また、現存しないレーシングカーもミニカーとして復元され、来場するマニアのコレクション魂に火をつける。特に「BIZZARE(ビザール)」というミニカーブランドはル・マンの珍車を多数製造しており、多くのファンは存在すら知らない、あるいは写真でしか見た事がないマイナーなレーシングカーをミニカー化している(ちなみに、ビザールとは英語で「奇妙な」「おかしな」という意味)。マニアにはたまらないラインナップがあり、現地に出展されるショップではそういったレーシングカーのモデルと出会うチャンスがたくさんある。こういったマニアックなミニカーが作られるのも、スポーツカー、プロトタイプカーをキーワードに挑戦者たちを刺激してきたル・マンならではと言えるだろう。
昨年、2013年はル・マン24時間レースが第一回(1923年)の開催から90周年だったこともあり、年代別の代表マシンがサーキットのイベントエリアに展示され、スタート前にはデモンストレーション走行を行った。こういったイベントを通じ、ファンはその歴史を振り返り、新しいファンは学ぶキッカケにもなるはずだ。展示やイベントの進め方にも、ル・マンの長い歴史に対する幅広い知識と深い理解が感じられる。

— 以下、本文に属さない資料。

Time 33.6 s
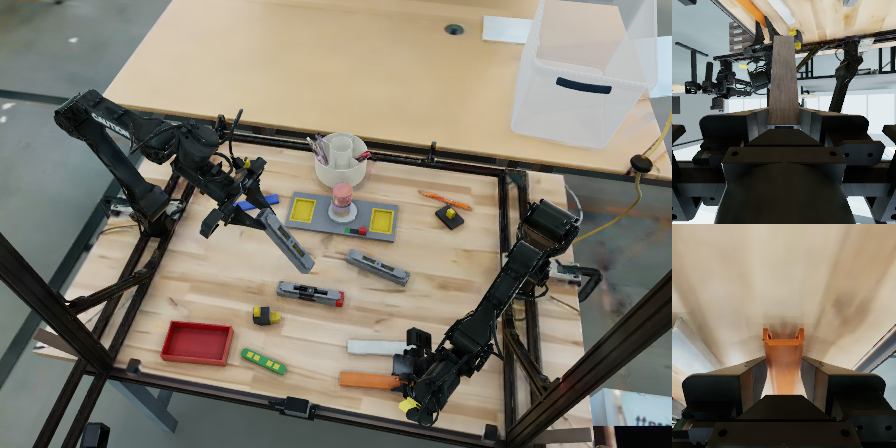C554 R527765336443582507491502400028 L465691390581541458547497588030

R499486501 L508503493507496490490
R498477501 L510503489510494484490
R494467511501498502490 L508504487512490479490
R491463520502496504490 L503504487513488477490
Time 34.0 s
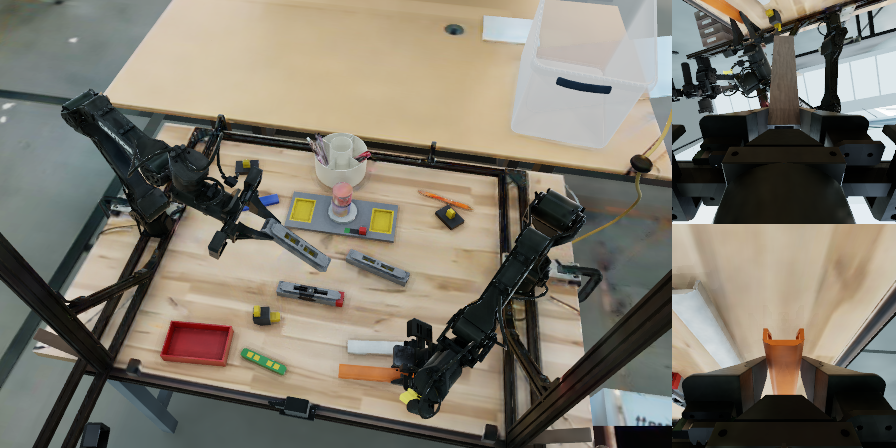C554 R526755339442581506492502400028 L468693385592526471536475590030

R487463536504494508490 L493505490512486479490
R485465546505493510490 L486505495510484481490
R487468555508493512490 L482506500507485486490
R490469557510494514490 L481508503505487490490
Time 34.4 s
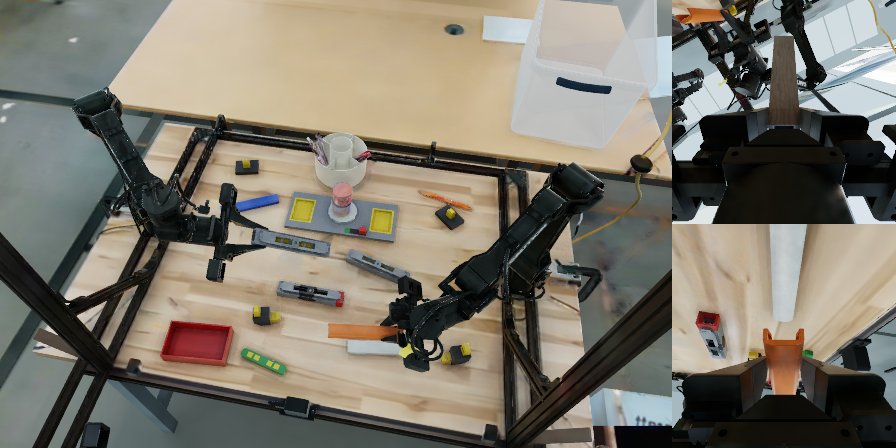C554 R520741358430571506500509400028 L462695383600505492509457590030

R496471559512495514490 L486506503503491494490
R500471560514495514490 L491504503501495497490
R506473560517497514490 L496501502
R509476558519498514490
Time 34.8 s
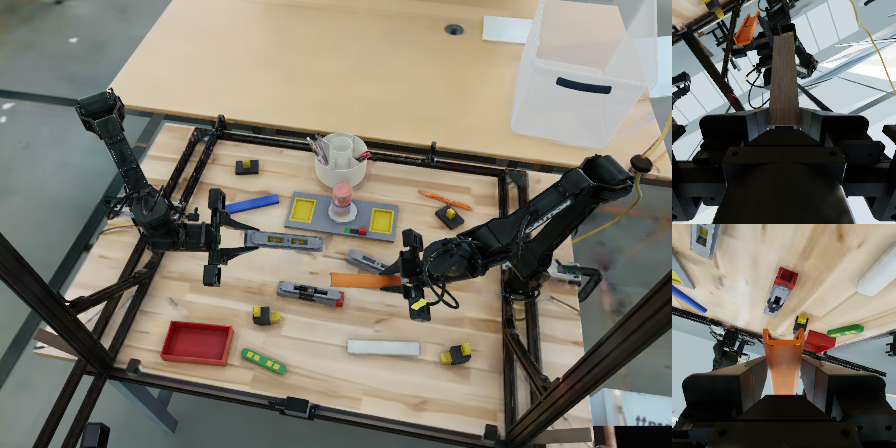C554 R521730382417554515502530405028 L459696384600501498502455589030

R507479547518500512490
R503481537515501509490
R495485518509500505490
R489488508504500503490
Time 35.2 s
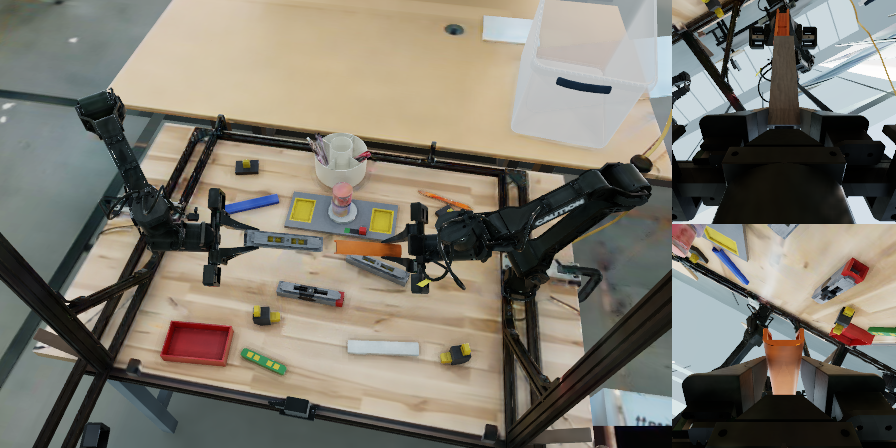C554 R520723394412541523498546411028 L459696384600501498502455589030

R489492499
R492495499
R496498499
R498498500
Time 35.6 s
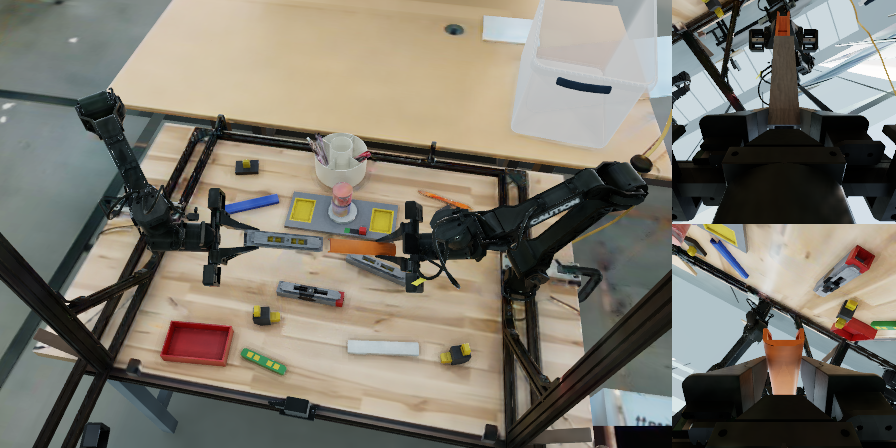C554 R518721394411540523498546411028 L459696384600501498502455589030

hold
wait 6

そして、今年は100年目の開催に向けた新たなスタートの1年だ。最高峰クラス「LMP1-H」に耐久王ポルシェが復帰し、トヨタ、アウディとハイブリッドカーで戦う。さらに2015年からは日産が復帰。そして、フェラーリが週末中に最高峰クラスへの参戦を発表するとの噂もある。

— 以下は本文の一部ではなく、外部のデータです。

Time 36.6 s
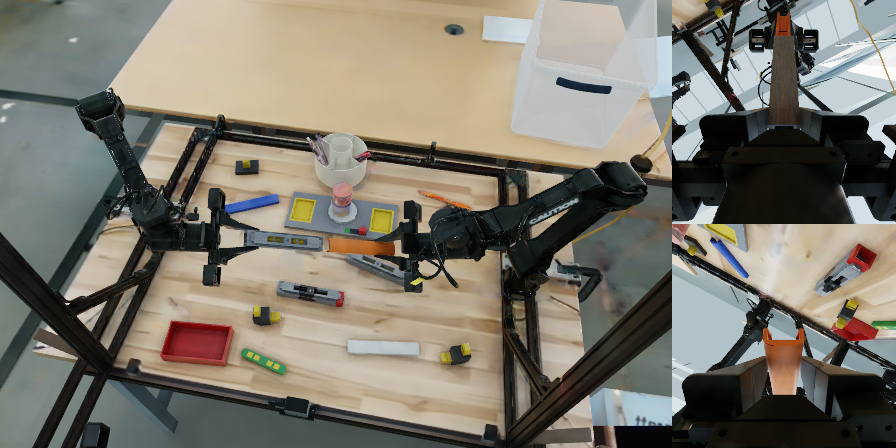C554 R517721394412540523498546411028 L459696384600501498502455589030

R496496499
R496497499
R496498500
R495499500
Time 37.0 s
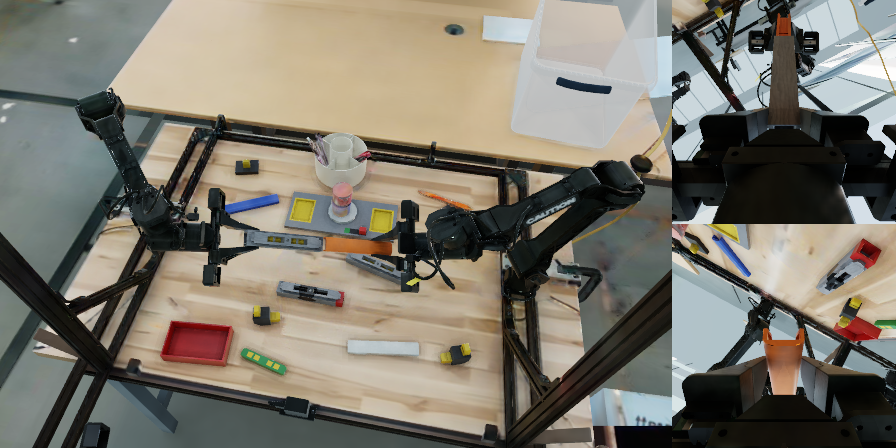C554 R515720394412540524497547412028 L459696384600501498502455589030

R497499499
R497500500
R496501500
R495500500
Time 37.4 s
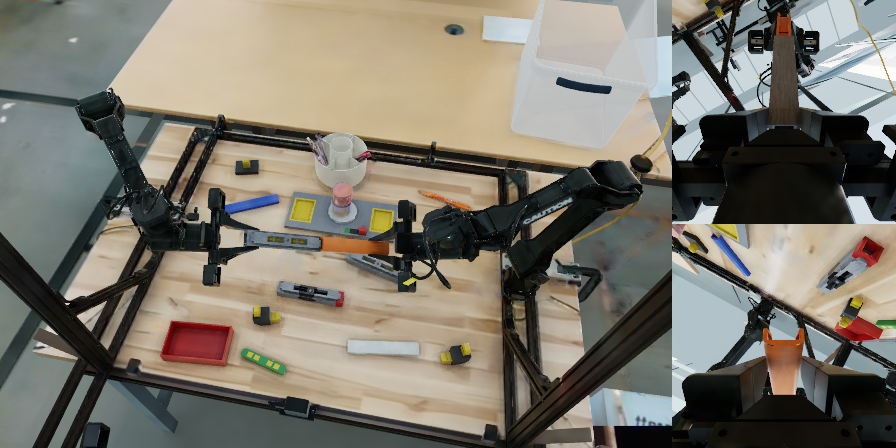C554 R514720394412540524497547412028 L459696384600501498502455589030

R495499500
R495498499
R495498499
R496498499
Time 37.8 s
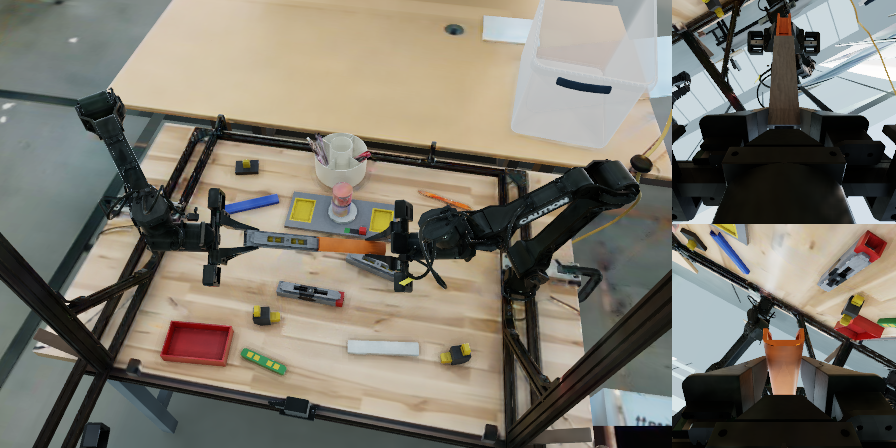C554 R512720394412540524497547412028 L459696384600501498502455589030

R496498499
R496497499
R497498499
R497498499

90年代前半にグループCカー全盛の時代が終わり、ル・マンは独自にGTカーの時代、プロトタイプカーとGTカーを混走させる時代を作り上げてきたが、そこからの流れに新しいハイブリッドレーシングエンジンの自動車メーカー対決を歓迎し、新しい技術回開発の舞台へと進化を遂げて行こうとしている。
その新しい時代に必ず必要なのは、今に至る過程を知るチャンスを作ること。つまりは進化と変遷の歴史を語り継ぐことである。メーカーワークスチームが撤退し、前年までの盛況ぶりがどこへやらという年でも諦めずに続け、ファンに対して何が魅力的なのかを歴史を振り返りながら考え、ル・マンはその偉大な歴史を紡いできた。日本よりも40年以上長い歴史を持つフランスのモータースポーツから学ぶべき事は本当に多い。